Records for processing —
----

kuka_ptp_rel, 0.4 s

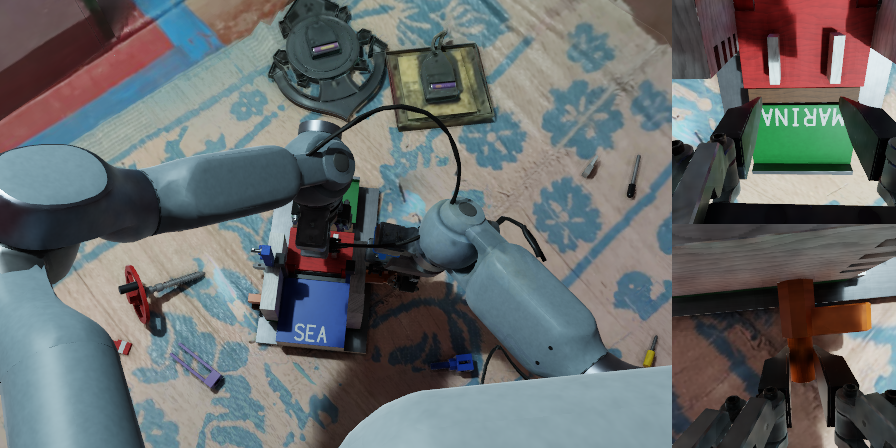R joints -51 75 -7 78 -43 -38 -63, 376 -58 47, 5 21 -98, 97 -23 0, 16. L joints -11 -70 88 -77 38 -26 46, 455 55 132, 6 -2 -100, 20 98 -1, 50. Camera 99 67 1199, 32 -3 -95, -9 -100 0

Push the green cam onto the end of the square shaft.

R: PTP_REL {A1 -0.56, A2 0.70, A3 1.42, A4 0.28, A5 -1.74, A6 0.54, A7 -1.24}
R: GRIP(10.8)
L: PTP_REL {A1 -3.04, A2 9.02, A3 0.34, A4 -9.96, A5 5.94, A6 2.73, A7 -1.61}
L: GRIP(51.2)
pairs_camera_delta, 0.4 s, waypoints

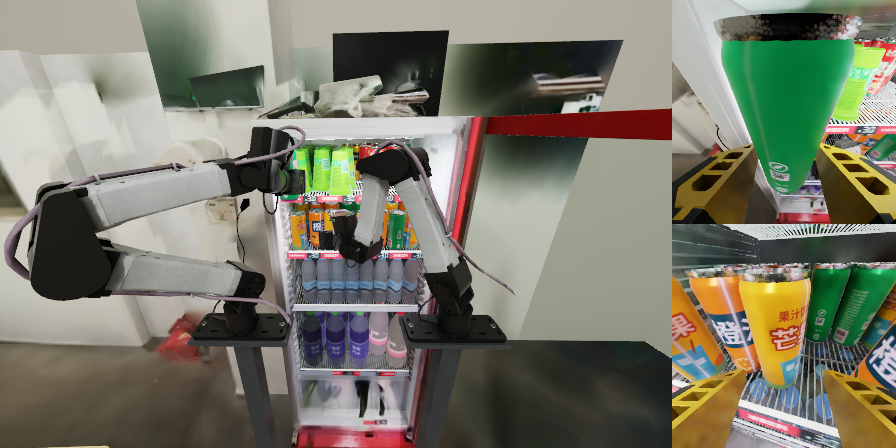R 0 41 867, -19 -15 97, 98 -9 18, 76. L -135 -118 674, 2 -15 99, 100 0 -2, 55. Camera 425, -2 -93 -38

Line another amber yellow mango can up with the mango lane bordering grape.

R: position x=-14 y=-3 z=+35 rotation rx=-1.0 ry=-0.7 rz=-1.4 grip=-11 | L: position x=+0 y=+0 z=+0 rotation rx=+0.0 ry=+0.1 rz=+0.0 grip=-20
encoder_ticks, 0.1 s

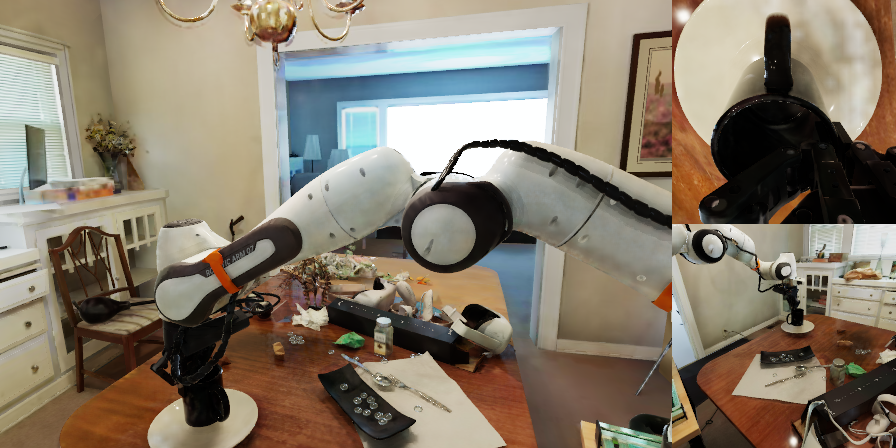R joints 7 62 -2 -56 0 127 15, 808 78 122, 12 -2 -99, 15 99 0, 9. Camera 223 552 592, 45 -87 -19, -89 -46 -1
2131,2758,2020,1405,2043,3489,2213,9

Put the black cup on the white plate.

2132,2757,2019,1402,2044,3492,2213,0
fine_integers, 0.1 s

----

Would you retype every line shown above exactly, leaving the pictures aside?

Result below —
kuka_ptp_rel, 0.4 s

R joints -51 75 -7 78 -43 -38 -63, 376 -58 47, 5 21 -98, 97 -23 0, 16. L joints -11 -70 88 -77 38 -26 46, 455 55 132, 6 -2 -100, 20 98 -1, 50. Camera 99 67 1199, 32 -3 -95, -9 -100 0

Push the green cam onto the end of the square shaft.

R: PTP_REL {A1 -0.56, A2 0.70, A3 1.42, A4 0.28, A5 -1.74, A6 0.54, A7 -1.24}
R: GRIP(10.8)
L: PTP_REL {A1 -3.04, A2 9.02, A3 0.34, A4 -9.96, A5 5.94, A6 2.73, A7 -1.61}
L: GRIP(51.2)
pairs_camera_delta, 0.4 s, waypoints

R 0 41 867, -19 -15 97, 98 -9 18, 76. L -135 -118 674, 2 -15 99, 100 0 -2, 55. Camera 425, -2 -93 -38

Line another amber yellow mango can up with the mango lane bordering grape.

R: position x=-14 y=-3 z=+35 rotation rx=-1.0 ry=-0.7 rz=-1.4 grip=-11 | L: position x=+0 y=+0 z=+0 rotation rx=+0.0 ry=+0.1 rz=+0.0 grip=-20
encoder_ticks, 0.1 s

R joints 7 62 -2 -56 0 127 15, 808 78 122, 12 -2 -99, 15 99 0, 9. Camera 223 552 592, 45 -87 -19, -89 -46 -1
2131,2758,2020,1405,2043,3489,2213,9

Put the black cup on the white plate.

2132,2757,2019,1402,2044,3492,2213,0
fine_integers, 0.1 s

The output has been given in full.